[MALAYSIA] Malaysia's minimum wage policy has undergone significant changes in recent years, with the government taking steps to improve the living standards of workers across the country. The current minimum wage rate, set at RM1,500 per month or RM7.21 per hour, came into effect on January 1, 2023, and applies to all employees throughout Malaysia, regardless of their location or industry. This represents a substantial increase from previous rates and reflects the government's commitment to addressing wage disparities and improving the quality of life for low-income workers.
The concept of minimum wage in Malaysia has a long history, dating back to the Wages Councils Act 1947. However, it wasn't until the National Wages Consultative Council Act 2011 that a more comprehensive approach to minimum wage policy was established. This act created the National Wages Consultative Council, tasked with advising and making recommendations on minimum wages.

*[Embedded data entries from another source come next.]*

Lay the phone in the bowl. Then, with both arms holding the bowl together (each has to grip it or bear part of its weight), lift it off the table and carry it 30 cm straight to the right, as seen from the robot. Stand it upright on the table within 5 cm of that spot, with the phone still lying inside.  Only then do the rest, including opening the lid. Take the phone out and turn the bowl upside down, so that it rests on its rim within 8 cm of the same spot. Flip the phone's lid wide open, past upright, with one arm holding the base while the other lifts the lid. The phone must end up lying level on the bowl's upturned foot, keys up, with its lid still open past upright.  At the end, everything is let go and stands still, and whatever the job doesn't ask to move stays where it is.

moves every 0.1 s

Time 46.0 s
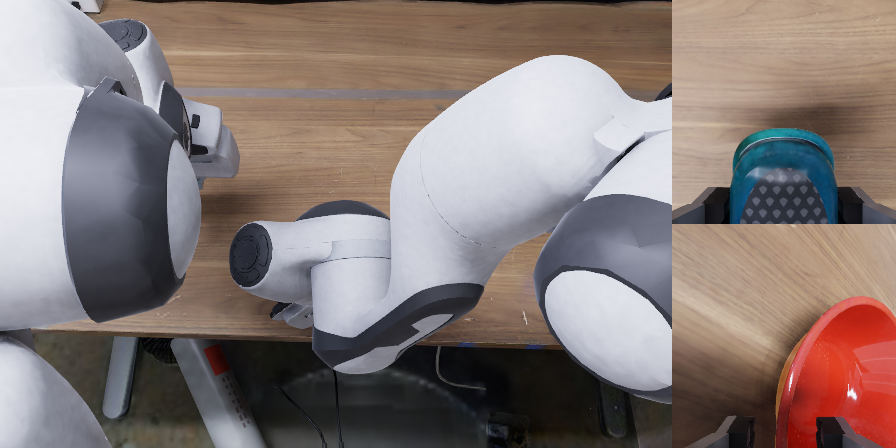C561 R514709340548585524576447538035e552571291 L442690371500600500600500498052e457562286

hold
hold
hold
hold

Since then, the minimum wage in Malaysia has seen several increases:
2013: RM900 for Peninsular Malaysia, RM800 for East Malaysia
2019: Unified rate of RM1,100 nationwide
2020: Increased to RM1,200
2023: Current rate of RM1,500
These incremental increases demonstrate the government's ongoing efforts to improve workers' living standards and reduce wage inequality across the country.
Current Minimum Wage Regulations
The Minimum Wages Order 2022 stipulates that the minimum monthly wage for employees in Malaysia is RM1,500, which translates to approximately RM7.21 per hour. This rate applies to all sectors and regions of the country, with a few exceptions:
- Domestic servants are exempt from this order
- There was a temporary exemption for employers with fewer than 5 employees until December 31, 2022 (excluding those in professional activities)
It's important to note that certain benefits and allowances are excluded from the calculation of wages for minimum wage purposes. These include housing, food, fuel, utilities, medical benefits, employer contributions to pension funds, travel allowances, and annual bonuses.
Impact on Workers and the Economy
The implementation of a higher minimum wage has had both positive and negative effects on workers and the broader economy. On the positive side, it has helped to reduce wage inequality and provide a more stable income for low-wage workers. According to Human Resources Minister Steven Sim, "This is a part of a mechanism to cater for the welfare of workers, particularly low-income earners, and will be uniform across the country."
However, the impact on businesses, especially small and medium enterprises (SMEs), has been a point of concern. The 25% increase in labor costs (from RM1,200 to RM1,500) has put pressure on operating costs for many businesses, particularly those still recovering from the effects of the COVID-19 pandemic.
Dr. Carmelo Ferlito, CEO of the Center for Market Education, commented on the potential negative effects of the minimum wage increase: "The minimum wage hike will lead to higher unemployment, especially among the youth and unskilled workers. It will also accelerate the shift towards automation, further reducing job opportunities for low-skilled workers."
Productivity and Wage Growth
One of the key considerations in minimum wage policy is the relationship between wages and productivity. Ideally, wage increases should be accompanied by corresponding increases in productivity to maintain economic balance and competitiveness.
According to the Department of Statistics Malaysia, labor productivity increased by only 1.7% in Q4 2021, based on the ratio of value added per employment. This modest growth in productivity raises questions about the sustainability of significant minimum wage increases and their potential impact on inflation and the cost of living.
Regional Competitiveness
The increase in Malaysia's minimum wage has implications for the country's competitiveness in the region. Compared to neighboring countries, Malaysia's minimum wage is now significantly higher:
Vietnam: 43.99% lower
Thailand: 41.14% lower
Cambodia: 43.21% lower
Indonesia: 11.63% lower
Philippines: 36.98% lower
Laos: 69.63% lower
Myanmar: 90.22% lower
This disparity in labor costs could potentially affect foreign investment decisions, with some companies opting for countries with lower operating costs.
Future Developments and Progressive Wage Policy
Looking ahead, the Malaysian government is set to review the minimum wage in June 2024, as part of its biennial review process7. Additionally, there are plans to introduce a progressive wage policy that links wage increases to skill acquisition and productivity levels.
Economy Minister Rafizi Ramli announced, "The progressive wage policy will be piloted in June 2024, with 1,000 companies participating in the program. This approach aims to create a more dynamic and skilled workforce while ensuring fair compensation."
Malaysia's minimum wage policy continues to evolve as the government seeks to balance worker welfare with economic growth and competitiveness. While the recent increases have provided much-needed support for low-income workers, challenges remain in terms of business adaptation, productivity growth, and regional competitiveness.
As Malaysia moves towards a more progressive wage system, it will be crucial to monitor the impacts on both workers and businesses, ensuring that the policy achieves its goals of reducing income inequality and improving living standards without compromising economic growth and job creation.